= Turku Centre for Computer Science =

Turku Centre for Computer Science (abbr. TUCS, Turun tietotekniikan tutkimus- ja koulutuskeskus, Åbo datatekniska forsknings- och utbildningscentrum) is a joint department of University of Turku and Åbo Akademi University. TUCS was founded on March 21, 1994. The mission of TUCS is to coordinate the education, research and societal interaction of the affiliate Universities in the field of ICT. The TUCS office facilities are located in Turku in the Turku Science Park area.

==Departments involved in TUCS==

===University of Turku===

Faculty of Mathematics and Natural Sciences
- Department of Information Technology.
- Department of Mathematics and Statistics

Turku School of Economics
- The Institute of Information Systems Sciences

===Åbo Akademi University===

Faculty of Natural Sciences and Technology
- Computer Science
- Computer Engineering

Faculty of Social Sciences, Business and Economics
- Information Systems

==Organization==
Turku Centre for Computer Science coordinates education and research Computer Science (understood in a broad sense) in Turku. TUCS is governed by a board. The Director of TUCS is Prof. Ion Petre.

TUCS has been a Center of Excellence of Research of the Academy of Finland in the very first round of such centers in Finland, 1995–1999. A unit of TUCS, the Centre for Reliable Software Technology (CREST), has also been a Center of Excellence during 2002–2007. Two Academy Professors, as well as three FIDIPRO professors have been / are affiliated with TUCS.

The research in TUCS is focused on TUCS Research Programmes. Currently the research programmes are:

- Combinatorics, Complex Systems and Computability (Com^{3}) - director Prof. Jarkko Kari
- From Computational Biology and Medical Informatics to Health and Wellbeing (BioHealth) - directors Prof. Tapio Salakoski and Prof. Ion Petre
- Resilient IT Infrastructures (RITES) - directors Prof. Ivan Porres and Dr. Juha Plosila
- Turku Information Systems Research Alliance (TISRA) - directors Prof. Emer. Christer Carlsson and Prof. Jukka Heikkilä

The research is carried out in 17 research units.

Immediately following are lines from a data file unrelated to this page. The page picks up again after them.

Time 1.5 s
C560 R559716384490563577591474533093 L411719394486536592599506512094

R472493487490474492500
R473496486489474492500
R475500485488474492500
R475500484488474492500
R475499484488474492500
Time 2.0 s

TUCS organises the TUCS Distinguished Lecture Series, a forum for public lectures delivered by outstanding national and international scientists and innovators in all aspects of computing. They come from diverse backgrounds from academia, as well as from industry. The purpose is to facilitate contacts between young scientists and top research groups as well as inform and inspire wider audiences about recent developments and future visions in ICT-related theory and practice. The lectures are recorded and published on YouTube channel.

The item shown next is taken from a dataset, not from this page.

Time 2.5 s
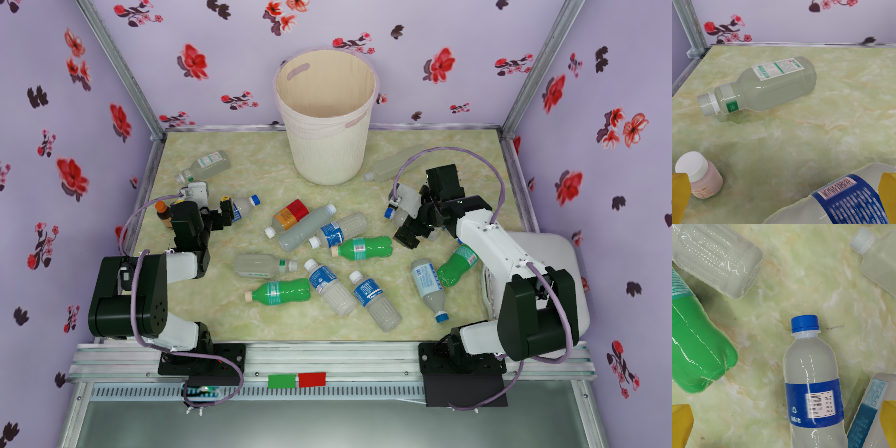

TUCS coordinates the master- and doctoral-level education in computer science, computer engineering, mathematics, and information systems between the two universities in Turku, helping to provide the educational programs of both universities to all students. This is made possible by the joint campus of the two universities.

==Cooperation with other universities and colleges==

TUCS is an affiliate partner of EIT ICT Labs of the European Institute of Innovation and Technology.

TUCS is a member of the European Education Forum (abbr. EEF). There are seven research centers in EEF in Denmark, Netherlands, Finland, Italy, Germany and United Kingdom.

TUCS is a member of the Finnish statewide INFORTE-programme for ICT professionals, which is designed to offer networking and education events to professionals working in Finnish companies, polytechnics and public administration.